Joe stood before me, looking grim. “I swear to Jesus Christ and Brahma, the next time you disobey my order, I'll flatten you.” He nodded to Chancey, who let me go. I turned
and stared at Chancey, my fists clenched, my body tense. He shrugged and walked away.
“You know, Joe,” I said, “I volunteered for this mission at your urging. I'm not part of your military team!”
“You are now, kid. And this is not a democracy. The team leader is law.”
“Your law!” I strode away.
Bat went to the wounded with his bag.
Reika and Wolfie rode into the desert and returned with the leader's horse and those of two soldiers who'd been dragged off their mounts and killed by the slave Denebs. Huff went searching under rocks, as much, I think, to look for fresh meat as to be away from humans and our senseless disputes for a while.
After Bat treated the three most seriously hurt, he helped the Denebs tie them to travois behind the horses and three Denebs mounted and left for a village, about fifty kilometers to the southwest, they said, to bring back more horses and help for the others.
* * *
Late that evening, while the rest of the team slept, Bat and I sat near a small fire Joe had allowed in the darkness, and sipped coffee. I picked up a branch from a pile beside me and threw it into dying flames. The fire sparked and brightened.

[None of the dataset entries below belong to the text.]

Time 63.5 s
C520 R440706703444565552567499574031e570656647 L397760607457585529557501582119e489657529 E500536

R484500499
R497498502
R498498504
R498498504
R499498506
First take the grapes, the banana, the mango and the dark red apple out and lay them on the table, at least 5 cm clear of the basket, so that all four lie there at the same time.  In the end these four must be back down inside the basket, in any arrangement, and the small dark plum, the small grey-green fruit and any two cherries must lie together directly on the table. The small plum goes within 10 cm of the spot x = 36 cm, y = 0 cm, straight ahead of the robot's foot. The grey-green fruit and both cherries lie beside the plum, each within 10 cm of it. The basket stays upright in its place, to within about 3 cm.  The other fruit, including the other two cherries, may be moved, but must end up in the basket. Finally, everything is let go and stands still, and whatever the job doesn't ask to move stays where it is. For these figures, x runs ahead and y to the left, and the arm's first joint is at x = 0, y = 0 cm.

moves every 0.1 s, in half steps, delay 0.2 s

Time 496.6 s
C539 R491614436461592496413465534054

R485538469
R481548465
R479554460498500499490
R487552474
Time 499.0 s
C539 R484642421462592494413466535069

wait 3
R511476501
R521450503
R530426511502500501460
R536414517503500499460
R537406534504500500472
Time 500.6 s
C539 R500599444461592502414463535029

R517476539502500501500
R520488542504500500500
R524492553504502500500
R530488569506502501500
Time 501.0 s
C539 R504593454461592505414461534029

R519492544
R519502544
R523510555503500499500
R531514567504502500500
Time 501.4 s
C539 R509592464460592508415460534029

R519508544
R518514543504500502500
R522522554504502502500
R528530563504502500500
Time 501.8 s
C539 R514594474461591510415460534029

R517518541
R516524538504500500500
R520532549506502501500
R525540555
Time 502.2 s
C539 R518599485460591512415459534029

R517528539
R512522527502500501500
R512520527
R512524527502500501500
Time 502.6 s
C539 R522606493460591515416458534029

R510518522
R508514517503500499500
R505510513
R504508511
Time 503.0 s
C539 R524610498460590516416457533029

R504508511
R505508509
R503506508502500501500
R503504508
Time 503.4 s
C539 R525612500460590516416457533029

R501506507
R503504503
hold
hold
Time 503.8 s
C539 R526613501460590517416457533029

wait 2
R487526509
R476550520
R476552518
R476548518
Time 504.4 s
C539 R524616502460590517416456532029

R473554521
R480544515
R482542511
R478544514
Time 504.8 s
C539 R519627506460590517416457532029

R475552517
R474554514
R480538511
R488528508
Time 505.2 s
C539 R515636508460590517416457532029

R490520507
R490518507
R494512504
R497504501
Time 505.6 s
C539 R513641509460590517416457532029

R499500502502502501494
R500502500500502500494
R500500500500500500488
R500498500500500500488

“Not a bad day's work,” I told Bat.
“I wouldn't let Joseph hear ya'll say that.”
“He won't hear it from me, or I'll be needing one of your pain pills.” I glanced at Joe, asleep on his bedroll. “Sometimes he scares me. I think he's still capable of beating the hell out of me if he gets really pissed and puts his mind to it.”
Bat shook his head. “Do you understan' how much he cares about you? He worries himself sick that ya'll gonna get yourself killed.”
“He's got a funny way of showing it.”
“Some people don't know how to express their concern with anything but anger.”
“You were ready to go and talk to the caravan, Bat.”
“Only until Joseph gave the order not to.” He put down his empty cup. “A lot o' those turncoat Denebs are headin' back to the Northwestern Village. Will they know ya'll a telepath?”
“No. I killed their leader.” I picked up a branch and tapped off insects that scurried around it. “He was the only one who might've surmised it. The others think I gave him a message from the BEMs. If anything, the village will figure I'm working for the BEMs.”